If you don’t have the space or the resources for more monitors you can use the ingenious.
I have a cheap HDMI switch that allows me to do PinP (Picture in Picture) with one main source on the monitor, and two using a fraction of their original space. It may allow you to see variants in graphics.
And in you have only a single monitor, you can use a chrome extension that rotates tabs, which is also very useful.
Be careful if you use the reload features with software like Jira or Confluence. If they are slow normally, imagine if you mess it by reloading every 30 seconds… I discourage you to use auto refresh on these kind of Softwares.

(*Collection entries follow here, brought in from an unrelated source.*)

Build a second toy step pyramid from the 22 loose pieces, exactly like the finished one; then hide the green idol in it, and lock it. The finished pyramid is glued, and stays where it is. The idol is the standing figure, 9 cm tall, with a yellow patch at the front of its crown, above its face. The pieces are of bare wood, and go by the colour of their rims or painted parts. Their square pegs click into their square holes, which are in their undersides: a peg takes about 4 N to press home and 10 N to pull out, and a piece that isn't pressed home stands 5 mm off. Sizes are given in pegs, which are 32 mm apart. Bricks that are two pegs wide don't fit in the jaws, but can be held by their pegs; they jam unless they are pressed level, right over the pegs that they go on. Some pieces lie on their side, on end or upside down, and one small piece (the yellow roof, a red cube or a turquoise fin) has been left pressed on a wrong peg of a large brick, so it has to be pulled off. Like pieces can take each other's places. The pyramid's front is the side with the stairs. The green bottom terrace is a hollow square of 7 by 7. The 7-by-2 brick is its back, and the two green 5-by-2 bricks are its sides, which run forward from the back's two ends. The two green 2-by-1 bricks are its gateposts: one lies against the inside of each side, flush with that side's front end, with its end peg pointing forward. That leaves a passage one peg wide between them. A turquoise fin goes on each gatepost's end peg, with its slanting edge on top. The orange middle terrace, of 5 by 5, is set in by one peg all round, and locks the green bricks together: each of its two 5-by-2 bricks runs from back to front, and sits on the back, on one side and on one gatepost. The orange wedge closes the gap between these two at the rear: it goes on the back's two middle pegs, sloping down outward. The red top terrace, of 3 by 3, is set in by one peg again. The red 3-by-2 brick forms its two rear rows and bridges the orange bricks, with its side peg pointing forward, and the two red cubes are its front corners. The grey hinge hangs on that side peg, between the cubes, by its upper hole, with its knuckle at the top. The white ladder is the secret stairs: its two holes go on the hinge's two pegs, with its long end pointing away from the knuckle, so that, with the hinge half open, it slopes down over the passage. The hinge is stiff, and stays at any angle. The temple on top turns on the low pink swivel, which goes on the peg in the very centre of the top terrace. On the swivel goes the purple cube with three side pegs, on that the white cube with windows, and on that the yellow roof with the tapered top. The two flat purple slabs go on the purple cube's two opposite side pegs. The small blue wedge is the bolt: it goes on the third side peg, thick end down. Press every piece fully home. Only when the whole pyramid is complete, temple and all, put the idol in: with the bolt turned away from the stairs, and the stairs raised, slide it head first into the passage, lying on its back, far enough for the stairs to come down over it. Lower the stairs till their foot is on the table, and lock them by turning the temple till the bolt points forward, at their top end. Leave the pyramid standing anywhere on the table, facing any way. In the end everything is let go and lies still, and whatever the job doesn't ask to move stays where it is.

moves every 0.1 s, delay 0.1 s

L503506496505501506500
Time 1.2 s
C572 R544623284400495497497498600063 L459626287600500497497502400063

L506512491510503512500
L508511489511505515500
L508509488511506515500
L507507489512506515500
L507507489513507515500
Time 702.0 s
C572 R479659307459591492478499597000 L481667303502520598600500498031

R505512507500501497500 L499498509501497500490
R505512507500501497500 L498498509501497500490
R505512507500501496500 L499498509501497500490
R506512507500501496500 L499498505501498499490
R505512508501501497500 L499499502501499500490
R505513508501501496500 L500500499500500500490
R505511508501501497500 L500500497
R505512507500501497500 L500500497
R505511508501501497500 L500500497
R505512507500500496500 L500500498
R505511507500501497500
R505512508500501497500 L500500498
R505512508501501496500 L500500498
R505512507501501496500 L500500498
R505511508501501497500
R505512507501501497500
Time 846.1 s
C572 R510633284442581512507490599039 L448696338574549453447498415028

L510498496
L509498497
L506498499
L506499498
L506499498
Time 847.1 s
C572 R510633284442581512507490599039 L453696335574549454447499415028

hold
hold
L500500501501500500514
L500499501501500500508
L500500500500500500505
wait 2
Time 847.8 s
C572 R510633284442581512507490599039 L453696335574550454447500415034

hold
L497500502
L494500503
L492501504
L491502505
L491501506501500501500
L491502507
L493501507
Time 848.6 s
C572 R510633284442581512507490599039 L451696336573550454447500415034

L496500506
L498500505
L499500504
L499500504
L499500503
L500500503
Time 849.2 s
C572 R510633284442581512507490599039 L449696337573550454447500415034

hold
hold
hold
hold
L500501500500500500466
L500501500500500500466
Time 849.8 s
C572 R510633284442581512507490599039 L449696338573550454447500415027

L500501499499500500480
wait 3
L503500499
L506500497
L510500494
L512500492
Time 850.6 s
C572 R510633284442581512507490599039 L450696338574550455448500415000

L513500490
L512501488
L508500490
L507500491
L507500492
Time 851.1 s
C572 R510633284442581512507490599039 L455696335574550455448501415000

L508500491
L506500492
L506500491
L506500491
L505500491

This past week I have connected the XBOX One X Controller to the Windows laptop for the first time. Normally I use the Pc only for strategy games, but I wanted to play other games like Lost Planet 3, or Fall Guys in a console mode way. I figured that would be very easy and it was. You turn on the controller, press the connect button like you did to pair with the console, and in Windows indicate pair to a Xbox One controller. That’s it.
I’ve also updated my Python 3 Combat Guide, to add the explanation, step by step, about how to refactor and make resilient, and add Unit Testing to a spaghetti code, and turn it into a modern OOP. Is currently 255 DIN-A4 pages.
This is something I wanted to share with you for a while. One of the most funny things in my career is what I call: Squirrel Strikes Back
I named this as the first incident where a provider told that the reason of a fiber failure was a squirrel chewing the cable.
I popularized this with my friends in Systems Administration and SRE and when they suffer a Squirrel Attack incident, they forward it to me, for great joy.
I’m used to construction or gas, water, electricity, highways repair operations on the cities accidentally cutting fiber cables, thunders or truck accidents on the highway breaking the floor and cutting tubes and issues like that. I’ve been seeing that for around 25 years.
So the first time I saw a provider referring to a squirrel cutting the cables it was pretty hilarious. :)
In my funny mental picture: I could visually imagine a cable thrown in the middle of the forest, over trees, and a squirrel chewing it as it tastes like peanuts. :) or a shark cutting a Google’s or Facebook’s intercontinental cable thrown without any protection. ;)
The sense of humor and the good vibes, are two of the most important things in life.